I’ve warned that the budgetary impact of the coronavirus may trigger another fiscal crisis in Europe.

Especially Italy.

But what about the United States? Will we reach a point, as Margaret Thatcher famously warned, of running out of other people’s money?

We probably still have a couple of decades before that happens, as I speculated at the end of a recent interview, but that doesn’t mean we should continue down our current path.

The Wall Street Journal opined on this topic yesterday, citing newly released estimates from the Congressional Budget Office.

Friday‚Äôs Congressional Budget Office report on the federal fisc for April…usually a surplus month as tax payments roll in, but the Treasury postponed tax day this year until July 15. We are grateful for such small government favors. Spending more than doubled in April from the year before and revenue fell by 55%. …we are all apparently supposed to be converts to Modern Monetary Theory. This is the view that governments can spend whatever they like because the Federal Reserve can monetize it without economic harm. We may get to test this proposition. …the damage from so much spending will come in two ways. First, in resources misallocated to government rather than into private hands to invest. Second, in the tax increases that the political class will eventually impose, perhaps starting as early as 2021.

As is so often the case, the WSJ is correct in its analysis.

The fiscal crisis won’t be too much red ink. That’s merely the symptom of the real disease, which is that government is getting far too big.

As the editorial warns, this undermines prosperity because resources get diverted from the economy’s productive sector.

And as that spending burden increases, it means more and more pressure for tax increases, which further penalize growth. I’ve already noted that politicians will try to exploit the crisis by imposing a wealth tax, but I think the real prize – in the mind of statists – is a money-gobbling value-added tax.

I’ll close by sharing a chart from Brian Riedl of the Manhattan Institute, which estimates the per-capita burden of inflation-adjusted federal spending in the United States.

The red portion of the chart is coronavirus-related spending, plus future interest payments on the additional borrowing for all that spending, and the blue portion is spending in prior years plus estimates of future spending (already on an upward trajectory because of poorly designed entitlement programs).

That chart does not paint a pretty picture, but Brian’s numbers may be too optimistic.
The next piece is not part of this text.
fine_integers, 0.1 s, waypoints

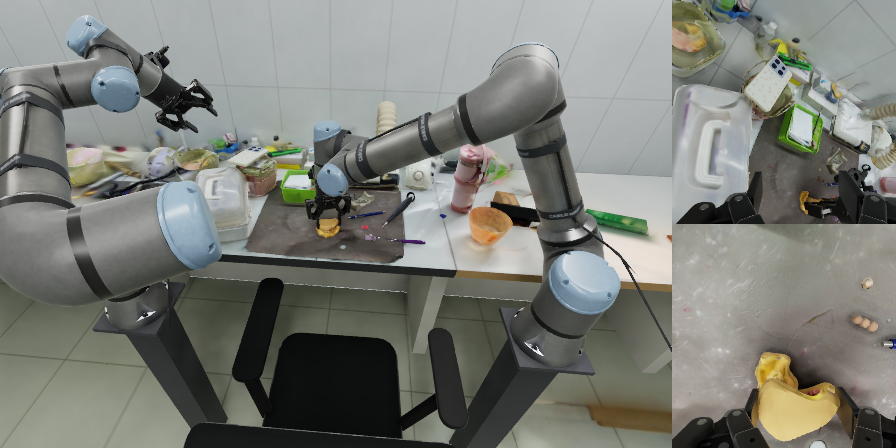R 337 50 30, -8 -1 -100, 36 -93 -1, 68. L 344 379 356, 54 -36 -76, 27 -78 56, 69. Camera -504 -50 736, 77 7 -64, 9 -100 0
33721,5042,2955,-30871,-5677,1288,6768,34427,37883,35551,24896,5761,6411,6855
He assumes that the coronavirus-related emergency spending is just temporary and that additional interest on a bigger debt is the only long-run impact.

But if politicians make some of that spending permanent (which will be in their self-interest), then we’ll be traveling even faster in the wrong direction.

All the more reason to impose a spending cap, which is the only major fiscal reform with a track record of success.